- Publisher: The Edge
- Designer: Charles Bystram
- Programmers: ZX Spectrum Charles Bystram C64, Amstrad Trevor Inns
- Platforms: ZX Spectrum, Commodore 64, Amstrad CPC 464
- Release: 1985
- Genre: Platform
- Mode: Single-player

= Brian Bloodaxe =

1985 video game

Brian Bloodaxe is a British platform game written by Charles Bystram for the ZX Spectrum and released by The Edge in 1985. It was ported to the Commodore 64 and Amstrad CPC 464 by Trevor Inns.

==Plot==
In Brian Bloodaxe, a Viking hero named Brian Bloodaxe wakes from an ice block in which he has been trapped for hundreds of years. Upon discovering that the year is now 1983 he decides to do what he originally set out to achieve — the conquering of Britain. Working his way through more than 100 screens of platform mayhem, Brian's ultimate goal is to steal the Crown Jewels and seat himself upon the British throne.

==Gameplay==
Brian Bloodaxe plays as a platform game with some simple "collect and drop objects" aspects. Although Brian has to dodge most of the game's varied and often surreal enemies, some of them can be killed either by headbutting them thereby stabbing them with the horns of his helmet, or using weapon objects found in the game - axe, bomb and pistol.
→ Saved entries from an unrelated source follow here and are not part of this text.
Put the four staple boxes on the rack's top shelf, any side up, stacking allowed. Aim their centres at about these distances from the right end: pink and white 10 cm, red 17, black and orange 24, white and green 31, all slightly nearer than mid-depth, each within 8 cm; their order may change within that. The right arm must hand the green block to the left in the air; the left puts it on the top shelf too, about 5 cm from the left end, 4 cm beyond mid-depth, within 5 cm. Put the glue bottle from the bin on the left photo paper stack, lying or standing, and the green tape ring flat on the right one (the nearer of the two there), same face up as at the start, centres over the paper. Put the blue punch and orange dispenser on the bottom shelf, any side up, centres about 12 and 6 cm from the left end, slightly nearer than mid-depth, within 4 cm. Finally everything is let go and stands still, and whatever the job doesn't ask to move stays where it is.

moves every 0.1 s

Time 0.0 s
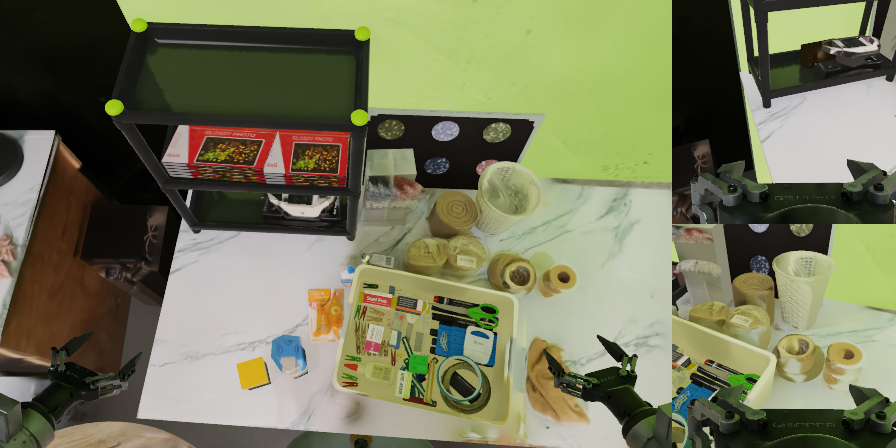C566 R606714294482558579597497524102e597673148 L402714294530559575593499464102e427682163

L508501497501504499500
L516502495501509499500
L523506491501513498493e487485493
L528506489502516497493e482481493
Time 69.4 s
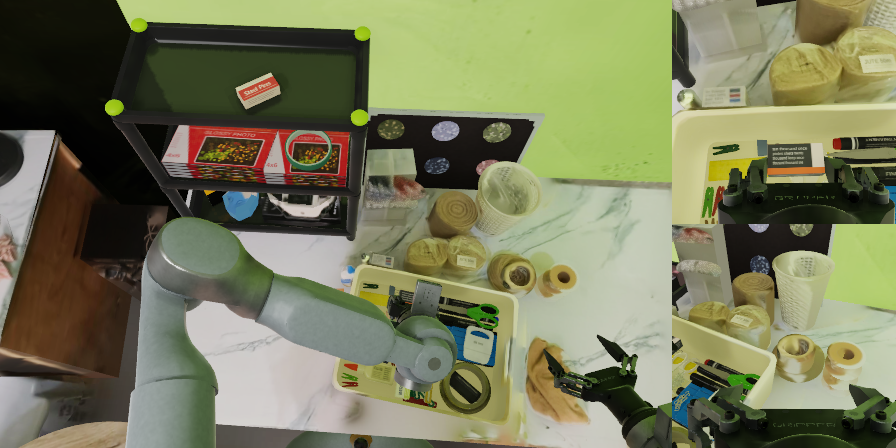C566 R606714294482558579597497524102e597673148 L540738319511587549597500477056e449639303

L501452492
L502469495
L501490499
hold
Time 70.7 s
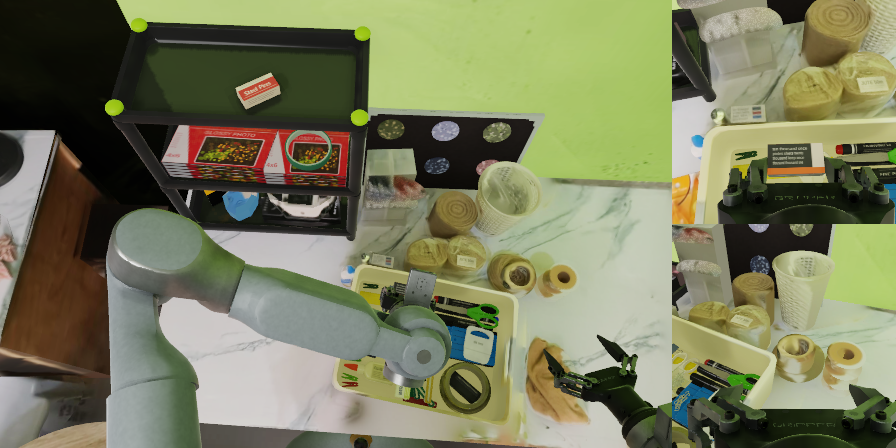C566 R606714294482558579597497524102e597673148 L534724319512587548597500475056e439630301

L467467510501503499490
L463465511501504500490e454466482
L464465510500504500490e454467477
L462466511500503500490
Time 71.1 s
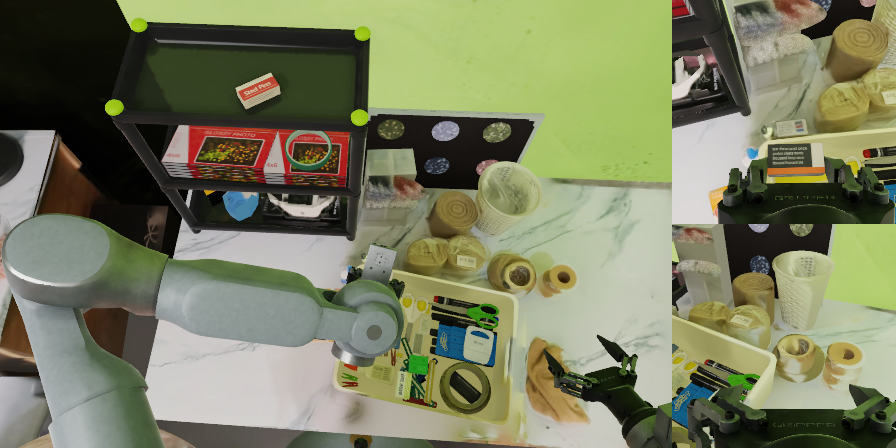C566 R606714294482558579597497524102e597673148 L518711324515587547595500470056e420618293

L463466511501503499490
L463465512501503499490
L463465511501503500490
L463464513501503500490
The game is notable for its esoteric humour which was strongly influenced by the humour of sketch comedy series Monty Python's Flying Circus, its in-game music (The "Liberty Bell March" by John Philip Sousa, better known to most as the Flying Circus theme tune), and colourful graphics.

==Reception==
The game polarised critics on different platforms. It impressed many, scoring 86% in CRASH, 3 out of 3 "hits" in Your Spectrum, and 8/10 in Sinclair User, but Zzap!64 were unimpressed by the Commodore 64 conversion which they felt had not been altered sufficiently from the original version to take advantage of the machine's technical abilities. It was awarded an 18% overall rating and described as "very disappointing".